30. A method for producing a transgenic knock-out non-human animal, comprising: providing a targeting construct containing a disrupted segment of a gene selected from the group consisting of those identified in at least one of Tables A, B, C, and D; and homologously recombining the targeting construct with the genome of a cell of the animal, whereby the construct is stably integrated into the genome of the cell; and propagating a transgenic animal from the cell.

31. A method for producing a transgenic non-human animal, comprising: introducing a construct encoding and capable of expressing the protein encoded by a gene selected from the group consisting of those identified in at least one of Tables A, B, C, and D into a cell, and propagating a transgenic animal from the cell.

32. A method for identifying an agent for use in diagnosis, prognosis, prophylaxis, or treatment, of an AD-related disease, comprising: contacting a polypeptide encoded by a gene selected from the group consisting of those identified in at least one of Tables A, B, C, and D, or a nucleic acid encoding the polypeptide, with an agent to be tested; assessing a level of binding of the agent to the polypeptide or a level of modulation of activity or expression of the polypeptide by the agent; and comparing the level of binding activity or expression of the polypeptide with a control sample in an absence of the agent, wherein a difference in level of binding, activity or expression in the presence of the agent relative to the control sample is an indication that the agent has activity useful in diagnosis, prognosis, prophylaxis, or treatment, an AD-related disease.

33. A method of effecting treatment or prophylaxis of an AD-related disease, comprising administering to the subject an effective amount of an agent that modulates the activity or expression of a protein encoded by a gene selected from the group consisting of those identified in at least one of Tables A, B, C, and D.

34. A computer-implemented method of identifying a polymorphic profile characterizing a patient as amenable to treatment with an agent: providing data for a first population of patients with an AD-related disease treated with the agent and a second population of patients with the disease treated with a placebo, the data comprising whether the patient reached a desired endpoint, and a polymorphic profile of the patients in the first and second populations in at least one polymorphic site in a gene selected from the group consisting of those identified in at least one of Tables A, B, C, and D; selecting first and second subpopulations from the first and second populations based on similarity of the polymorphic profile; comparing the percentage of patients in the first subpopulation reaching the desired endpoint with the percentage of patients in the second subpopulation, a significant different indicating that the polymorphic profile of the subpopulations characterizes a patient as amenable to treatment.

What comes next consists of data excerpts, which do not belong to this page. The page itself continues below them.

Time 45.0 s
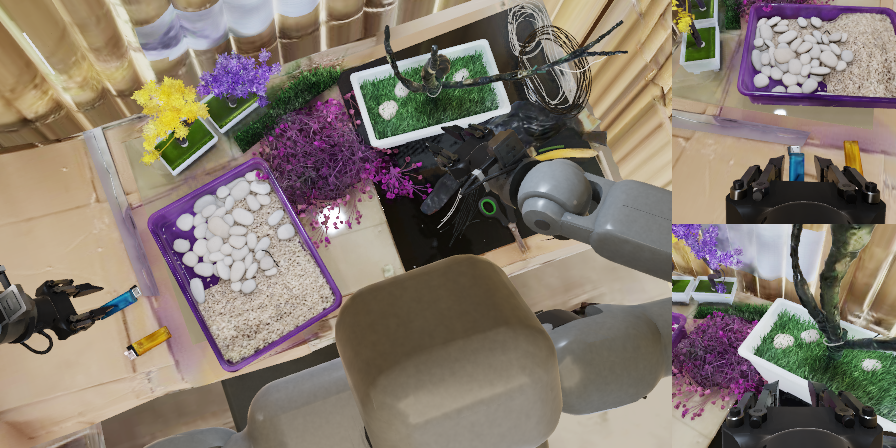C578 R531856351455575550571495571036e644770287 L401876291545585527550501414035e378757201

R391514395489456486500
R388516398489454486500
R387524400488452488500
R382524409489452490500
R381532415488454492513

35. An isolated protein encoded by a gene shown in Table A, B, C, or D.

36. The isolated protein of claim 35, wherein at least one amino acid of the gene is encoded by a codon that includes a variant form of a polymorphic site shown in Table E.

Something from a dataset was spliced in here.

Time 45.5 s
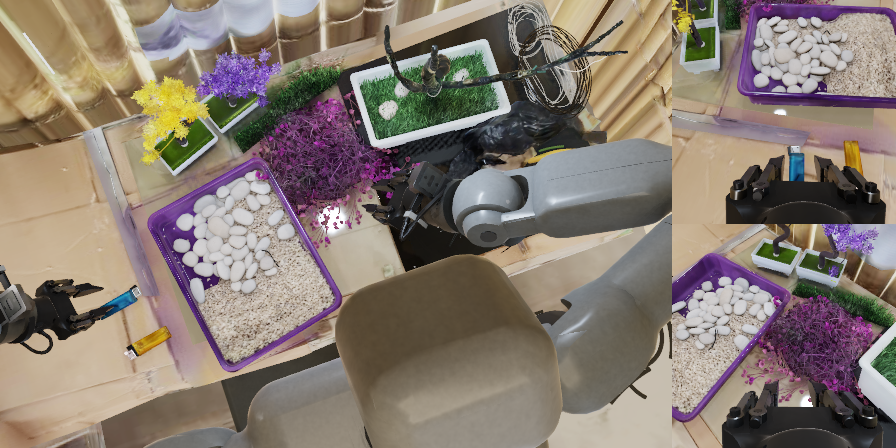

36. An antibody that specifically binds to a protein encoded by a gene selected from the group consisting of those identified in at least one of Tables A, B, C, and D.

37. A method of screening an agent for activity in treating an AD-related disease comprising performing a primary screen to determine whether the agent affects level of expression or function of a protein encoded by a gene in Table A, B, C, or D, and performing a secondary screen to determine whether the agent affects the AD-related disease in an animal.

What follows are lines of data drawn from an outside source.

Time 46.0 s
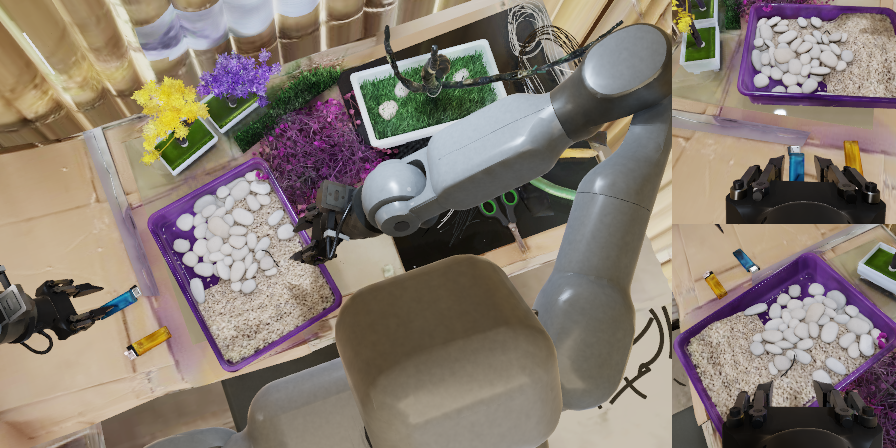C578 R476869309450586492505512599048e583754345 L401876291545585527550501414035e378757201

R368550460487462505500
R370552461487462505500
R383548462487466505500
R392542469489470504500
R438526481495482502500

38. A method of screening an agent for activity in treating an AD-related disease comprising exposing a transgenic animal as defined in any of claims 17, 18, and 28-31 to the agent; and determining whether the agent treats or inhibits further development of the disease in the animal model.

39. A method for identifying a polymorphic site correlated with AD-related disease or susceptibility thereto, comprising identifying a polymorphic site within a protein encoded by a gene in Table A, B, C, or D, and determining whether a variant polymorphic form occupying the site is associated with the disease or susceptibility thereto.